Re: Query plan for "heavy" SELECT with "lite" sub-SELECTs

From: Richard Huxton <dev(at)archonet(dot)com>
To: nikolay(at)samokhvalov(dot)com
Cc: pgsql-performance(at)postgresql(dot)org
Subject: Re: Query plan for "heavy" SELECT with "lite" sub-SELECTs
Date: 2006-11-02 12:40:09
Message-ID: 4549E729.1080302@archonet.com
Views: Raw Message | Whole Thread | Download mbox | Resend email
Thread:
Lists: pgsql-performance

Nikolay Samokhvalov wrote:
> 2. explain analyze select
> *,
> (select typname from pg_type where pg_type.oid=pg_proc.prorettype limit 1)
> from pg_proc offset 1500 limit 1;
> "Limit (cost=8983.31..8989.30 rows=1 width=365) (actual
> time=17.648..17.649 rows=1 loops=1)"
> " -> Seq Scan on pg_proc (cost=0.00..13486.95 rows=2252 width=365)
> (actual time=0.100..16.851 rows=1501 loops=1)"
> " SubPlan"
> " -> Limit (cost=0.00..5.91 rows=1 width=64) (actual
> time=0.006..0.007 rows=1 loops=1501)"
> " -> Index Scan using pg_type_oid_index on pg_type
> (cost=0.00..5.91 rows=1 width=64) (actual time=0.004..0.004 rows=1
> loops=1501)"
> " Index Cond: (oid = $0)"
> "Total runtime: 17.784 ms"
>
> We see that in the 2nd example Postgres starts with "Index Scan using
> pg_type_oid_index" (1501 iterations!).

No, what you see here is that the inner loop is the index-scan over
pg_type_oid.
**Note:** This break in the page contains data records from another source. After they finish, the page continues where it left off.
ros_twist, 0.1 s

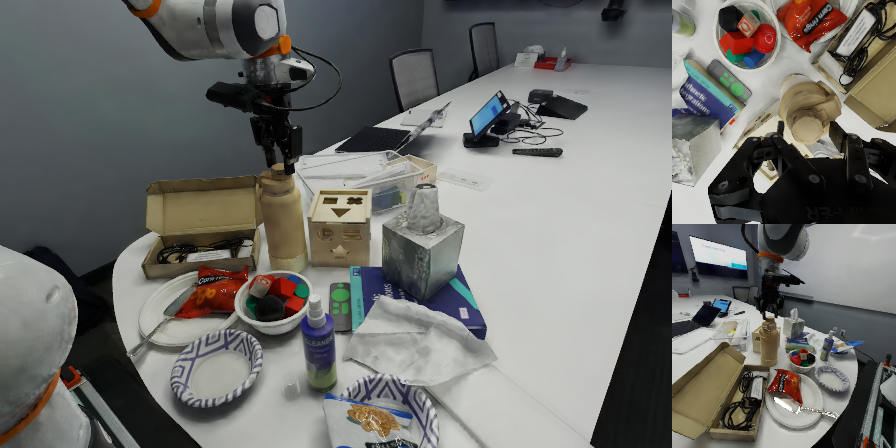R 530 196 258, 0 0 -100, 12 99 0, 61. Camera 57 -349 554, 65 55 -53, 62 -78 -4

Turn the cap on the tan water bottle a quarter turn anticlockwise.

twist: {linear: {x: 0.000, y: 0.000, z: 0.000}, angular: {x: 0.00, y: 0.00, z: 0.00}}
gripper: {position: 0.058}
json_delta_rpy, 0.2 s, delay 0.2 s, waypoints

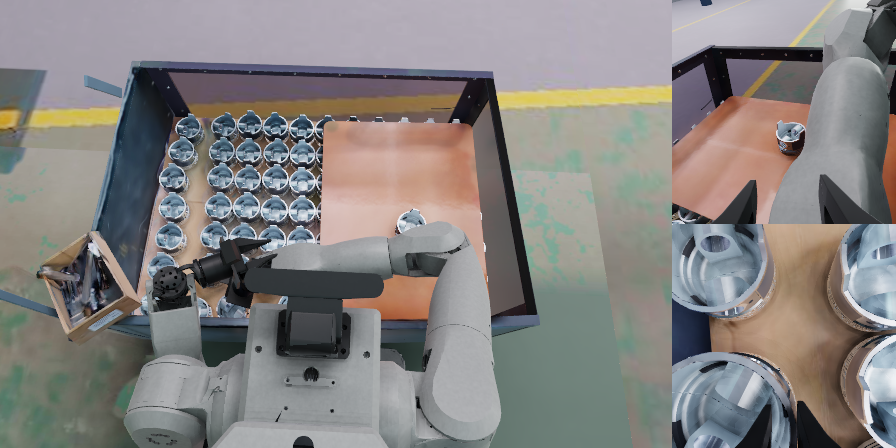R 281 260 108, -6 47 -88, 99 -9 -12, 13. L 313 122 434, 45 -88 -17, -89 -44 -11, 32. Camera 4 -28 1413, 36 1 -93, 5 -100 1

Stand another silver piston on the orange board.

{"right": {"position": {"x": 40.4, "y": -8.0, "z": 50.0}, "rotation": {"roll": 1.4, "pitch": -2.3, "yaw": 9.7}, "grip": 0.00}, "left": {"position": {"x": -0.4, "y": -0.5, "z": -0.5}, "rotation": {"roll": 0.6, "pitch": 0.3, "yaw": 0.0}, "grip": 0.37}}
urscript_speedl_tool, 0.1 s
It's running a sequential scan on pg_proc and then runs
1501 index scans against pg_type.

> My understanding of SQL says me
> that the simplest (and, in this case - and probably in *most* cases -
> fastest) way to perform such queries is to start from main SELECT and
> then, when we already have rows from "main" table, perform "lite"
> sub-selects. So, I expected smth near 2.156 ms + 0.079 ms, but obtain
> 17.784 ms... For large table this is killing behaviour.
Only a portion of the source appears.